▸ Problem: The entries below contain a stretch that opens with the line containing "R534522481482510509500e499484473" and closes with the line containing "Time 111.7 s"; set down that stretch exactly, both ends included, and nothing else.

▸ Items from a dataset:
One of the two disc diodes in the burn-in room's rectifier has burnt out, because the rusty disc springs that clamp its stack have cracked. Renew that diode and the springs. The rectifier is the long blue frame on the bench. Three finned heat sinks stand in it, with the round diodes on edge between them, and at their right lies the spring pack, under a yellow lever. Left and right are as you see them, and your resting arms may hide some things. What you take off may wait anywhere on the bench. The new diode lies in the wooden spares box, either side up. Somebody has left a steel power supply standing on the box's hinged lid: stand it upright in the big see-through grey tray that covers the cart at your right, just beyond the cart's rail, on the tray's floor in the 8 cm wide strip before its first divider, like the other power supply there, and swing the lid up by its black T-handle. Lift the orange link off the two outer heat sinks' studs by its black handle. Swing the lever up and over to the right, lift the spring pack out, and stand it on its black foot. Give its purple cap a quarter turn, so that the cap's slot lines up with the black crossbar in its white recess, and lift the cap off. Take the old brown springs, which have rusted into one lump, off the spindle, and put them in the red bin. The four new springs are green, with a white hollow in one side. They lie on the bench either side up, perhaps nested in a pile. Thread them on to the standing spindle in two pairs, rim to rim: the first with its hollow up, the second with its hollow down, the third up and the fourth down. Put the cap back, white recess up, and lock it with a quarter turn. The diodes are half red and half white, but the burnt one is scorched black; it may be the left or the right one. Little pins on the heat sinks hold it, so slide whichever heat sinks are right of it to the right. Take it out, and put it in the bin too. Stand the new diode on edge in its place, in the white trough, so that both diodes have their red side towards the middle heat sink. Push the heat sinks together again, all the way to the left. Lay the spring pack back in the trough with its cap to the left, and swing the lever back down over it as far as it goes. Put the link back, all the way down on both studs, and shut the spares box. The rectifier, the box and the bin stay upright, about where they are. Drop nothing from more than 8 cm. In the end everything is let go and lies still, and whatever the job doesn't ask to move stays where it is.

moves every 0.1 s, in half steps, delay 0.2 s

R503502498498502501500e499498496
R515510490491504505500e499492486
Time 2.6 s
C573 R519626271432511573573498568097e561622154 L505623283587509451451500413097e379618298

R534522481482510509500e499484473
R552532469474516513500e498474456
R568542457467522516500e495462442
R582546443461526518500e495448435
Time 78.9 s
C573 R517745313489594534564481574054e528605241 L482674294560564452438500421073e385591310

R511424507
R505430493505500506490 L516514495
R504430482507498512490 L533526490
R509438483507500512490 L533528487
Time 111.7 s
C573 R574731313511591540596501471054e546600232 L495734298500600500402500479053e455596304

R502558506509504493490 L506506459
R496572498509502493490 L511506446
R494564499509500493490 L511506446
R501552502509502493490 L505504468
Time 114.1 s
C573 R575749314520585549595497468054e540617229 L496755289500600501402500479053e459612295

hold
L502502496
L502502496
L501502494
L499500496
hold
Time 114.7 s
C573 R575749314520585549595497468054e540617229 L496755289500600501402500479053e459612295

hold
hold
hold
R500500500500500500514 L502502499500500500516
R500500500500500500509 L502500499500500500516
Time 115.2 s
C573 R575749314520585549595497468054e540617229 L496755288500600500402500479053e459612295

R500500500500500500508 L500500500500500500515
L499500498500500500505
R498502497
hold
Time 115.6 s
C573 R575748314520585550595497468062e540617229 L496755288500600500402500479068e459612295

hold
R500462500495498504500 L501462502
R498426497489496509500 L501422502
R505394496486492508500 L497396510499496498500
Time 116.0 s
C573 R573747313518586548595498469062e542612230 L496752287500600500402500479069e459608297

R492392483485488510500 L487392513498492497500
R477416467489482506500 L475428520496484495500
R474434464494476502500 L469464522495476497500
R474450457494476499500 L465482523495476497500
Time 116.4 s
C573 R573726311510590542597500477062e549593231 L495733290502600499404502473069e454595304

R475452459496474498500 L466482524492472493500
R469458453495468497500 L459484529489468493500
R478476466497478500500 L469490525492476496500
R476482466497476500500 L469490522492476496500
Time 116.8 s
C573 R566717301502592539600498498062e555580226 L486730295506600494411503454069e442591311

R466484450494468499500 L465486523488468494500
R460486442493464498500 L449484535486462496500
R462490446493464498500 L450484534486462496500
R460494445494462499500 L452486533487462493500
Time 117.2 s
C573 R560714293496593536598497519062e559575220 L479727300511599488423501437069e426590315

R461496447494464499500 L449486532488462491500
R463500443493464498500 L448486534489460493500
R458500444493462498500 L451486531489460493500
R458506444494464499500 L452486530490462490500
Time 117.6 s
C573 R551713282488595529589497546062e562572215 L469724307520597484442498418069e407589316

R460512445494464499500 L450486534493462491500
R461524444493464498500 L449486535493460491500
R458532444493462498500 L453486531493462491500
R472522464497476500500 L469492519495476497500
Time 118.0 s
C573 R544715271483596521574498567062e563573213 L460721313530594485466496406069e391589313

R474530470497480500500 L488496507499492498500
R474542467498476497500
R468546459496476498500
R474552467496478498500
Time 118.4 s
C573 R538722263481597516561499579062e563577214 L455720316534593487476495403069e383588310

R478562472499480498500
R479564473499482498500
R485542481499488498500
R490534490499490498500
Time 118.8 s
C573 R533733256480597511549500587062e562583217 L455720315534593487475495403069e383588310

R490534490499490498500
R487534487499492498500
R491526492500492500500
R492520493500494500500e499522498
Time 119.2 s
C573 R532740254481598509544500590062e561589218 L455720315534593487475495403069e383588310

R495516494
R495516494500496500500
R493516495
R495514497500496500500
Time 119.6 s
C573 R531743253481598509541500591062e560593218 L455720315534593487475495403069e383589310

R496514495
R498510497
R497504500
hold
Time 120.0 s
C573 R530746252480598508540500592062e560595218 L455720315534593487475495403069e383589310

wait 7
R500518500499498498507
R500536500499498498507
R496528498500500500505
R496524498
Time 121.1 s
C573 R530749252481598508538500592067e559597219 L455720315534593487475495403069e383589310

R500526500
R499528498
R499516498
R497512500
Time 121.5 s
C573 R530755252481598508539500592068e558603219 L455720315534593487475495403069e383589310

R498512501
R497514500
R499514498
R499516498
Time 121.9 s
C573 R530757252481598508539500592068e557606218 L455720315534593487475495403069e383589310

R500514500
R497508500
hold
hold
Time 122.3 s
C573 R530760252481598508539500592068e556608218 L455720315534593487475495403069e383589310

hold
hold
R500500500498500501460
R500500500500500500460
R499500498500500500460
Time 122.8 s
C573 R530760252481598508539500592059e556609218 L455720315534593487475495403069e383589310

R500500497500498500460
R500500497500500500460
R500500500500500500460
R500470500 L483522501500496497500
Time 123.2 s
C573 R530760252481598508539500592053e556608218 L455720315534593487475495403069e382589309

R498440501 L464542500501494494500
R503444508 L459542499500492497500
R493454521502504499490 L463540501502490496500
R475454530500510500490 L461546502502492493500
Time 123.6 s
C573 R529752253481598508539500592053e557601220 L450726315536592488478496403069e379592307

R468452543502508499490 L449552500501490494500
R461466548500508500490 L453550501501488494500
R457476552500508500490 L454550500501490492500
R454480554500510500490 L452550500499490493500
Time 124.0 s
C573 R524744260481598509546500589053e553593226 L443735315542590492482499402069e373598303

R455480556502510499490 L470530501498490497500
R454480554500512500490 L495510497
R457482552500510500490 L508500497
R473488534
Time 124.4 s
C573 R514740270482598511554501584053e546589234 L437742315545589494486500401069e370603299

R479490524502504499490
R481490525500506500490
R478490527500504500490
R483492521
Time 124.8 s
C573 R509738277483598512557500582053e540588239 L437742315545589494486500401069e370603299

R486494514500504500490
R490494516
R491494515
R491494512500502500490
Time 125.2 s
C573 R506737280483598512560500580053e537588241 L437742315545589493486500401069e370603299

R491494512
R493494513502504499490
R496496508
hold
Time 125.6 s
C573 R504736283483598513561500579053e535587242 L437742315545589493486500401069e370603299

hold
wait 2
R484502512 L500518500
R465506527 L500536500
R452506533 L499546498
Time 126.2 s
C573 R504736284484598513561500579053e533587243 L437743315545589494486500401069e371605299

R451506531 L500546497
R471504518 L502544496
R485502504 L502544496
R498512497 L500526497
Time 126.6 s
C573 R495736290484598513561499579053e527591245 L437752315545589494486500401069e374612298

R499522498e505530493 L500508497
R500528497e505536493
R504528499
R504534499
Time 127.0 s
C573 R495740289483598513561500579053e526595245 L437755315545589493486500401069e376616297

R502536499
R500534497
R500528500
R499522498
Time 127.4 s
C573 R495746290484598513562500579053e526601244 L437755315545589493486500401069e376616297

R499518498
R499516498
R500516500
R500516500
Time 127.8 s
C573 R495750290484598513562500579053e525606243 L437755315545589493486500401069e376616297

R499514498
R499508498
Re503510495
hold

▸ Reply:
R534522481482510509500e499484473
R552532469474516513500e498474456
R568542457467522516500e495462442
R582546443461526518500e495448435
Time 78.9 s
C573 R517745313489594534564481574054e528605241 L482674294560564452438500421073e385591310

R511424507
R505430493505500506490 L516514495
R504430482507498512490 L533526490
R509438483507500512490 L533528487
Time 111.7 s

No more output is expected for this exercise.